To build a model based on known actives stored in test/a_cdk_train.sdf and inactives stored in test/i_cdk_train.sdf using RDKit for generating fragment features and store it in model.bm run:

python build_model.py -a test/a_cdk_train.sdf -i test/i_cdk_train.sdf -m test/model.bm -c

The model.bm is a JSON file which stores the probabilities used to build the Naive Bayes classifier, imputation and normalization values for every feature and other informations about the model such as which feature generator was used (RDKit or PaDEL) or binning information.

If the fragments and corresponding features are needed, remove the -c (--clean) option.

Screening

Screening of the compounds ranks the compounds based on their probability of being active against the same target as the a_train.sdf molecules, i.e. the molecules on which the model was built.

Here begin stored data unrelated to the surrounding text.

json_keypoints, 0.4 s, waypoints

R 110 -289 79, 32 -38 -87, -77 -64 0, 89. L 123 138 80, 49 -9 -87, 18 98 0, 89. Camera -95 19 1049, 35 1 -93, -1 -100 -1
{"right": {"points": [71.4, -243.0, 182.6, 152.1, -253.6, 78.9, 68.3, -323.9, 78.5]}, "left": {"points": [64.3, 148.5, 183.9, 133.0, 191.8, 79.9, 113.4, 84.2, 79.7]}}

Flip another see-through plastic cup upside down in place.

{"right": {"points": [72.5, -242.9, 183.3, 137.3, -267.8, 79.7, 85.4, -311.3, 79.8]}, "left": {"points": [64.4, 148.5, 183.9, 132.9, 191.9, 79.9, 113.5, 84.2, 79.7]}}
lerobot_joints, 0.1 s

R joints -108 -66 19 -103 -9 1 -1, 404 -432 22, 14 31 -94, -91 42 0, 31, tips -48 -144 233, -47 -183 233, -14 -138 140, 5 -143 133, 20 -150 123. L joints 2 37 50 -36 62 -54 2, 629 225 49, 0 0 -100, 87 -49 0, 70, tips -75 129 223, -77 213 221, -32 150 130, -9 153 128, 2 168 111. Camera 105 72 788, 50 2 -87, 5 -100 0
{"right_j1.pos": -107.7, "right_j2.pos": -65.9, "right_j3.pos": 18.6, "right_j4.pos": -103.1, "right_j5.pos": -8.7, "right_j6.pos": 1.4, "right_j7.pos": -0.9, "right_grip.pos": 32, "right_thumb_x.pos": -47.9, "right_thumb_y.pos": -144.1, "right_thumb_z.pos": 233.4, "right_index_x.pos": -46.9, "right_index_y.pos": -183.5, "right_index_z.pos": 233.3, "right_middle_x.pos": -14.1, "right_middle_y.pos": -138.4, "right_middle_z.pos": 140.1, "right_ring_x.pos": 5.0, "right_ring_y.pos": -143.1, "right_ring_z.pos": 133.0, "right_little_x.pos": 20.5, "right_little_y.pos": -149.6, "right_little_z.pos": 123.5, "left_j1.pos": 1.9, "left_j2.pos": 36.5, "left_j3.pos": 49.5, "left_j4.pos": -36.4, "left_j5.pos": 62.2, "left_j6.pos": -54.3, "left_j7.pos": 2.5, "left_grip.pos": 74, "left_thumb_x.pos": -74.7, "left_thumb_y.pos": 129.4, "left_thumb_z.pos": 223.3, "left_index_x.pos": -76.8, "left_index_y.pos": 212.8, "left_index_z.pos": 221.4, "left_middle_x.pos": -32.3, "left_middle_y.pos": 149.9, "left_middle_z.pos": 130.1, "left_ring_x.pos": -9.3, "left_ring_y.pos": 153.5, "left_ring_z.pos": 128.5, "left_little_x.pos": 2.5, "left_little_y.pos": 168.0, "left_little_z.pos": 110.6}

In order to also evaluate the perfromance of Bayescreen we use the splits provided by the lbvs-environment. Thus we separately screen the a_test.sdf molecules and i_test.sdf corresponding to the active and inactive molecules, respectively (obviously, this division will not be known in real VS campaign). both of the

To screen the compounds run:

python screen.py -m test/model.bm -d test/a_cdk_test.sdf -o test/a_test.out
python screen.py -m test/model.bm -d test/i_cdk_test.sdf -o test/i_test.out

The x_test.out contains the screening library sorted by decreasing probability of those molecules being active (average probability ratios of their fragments feature vectors).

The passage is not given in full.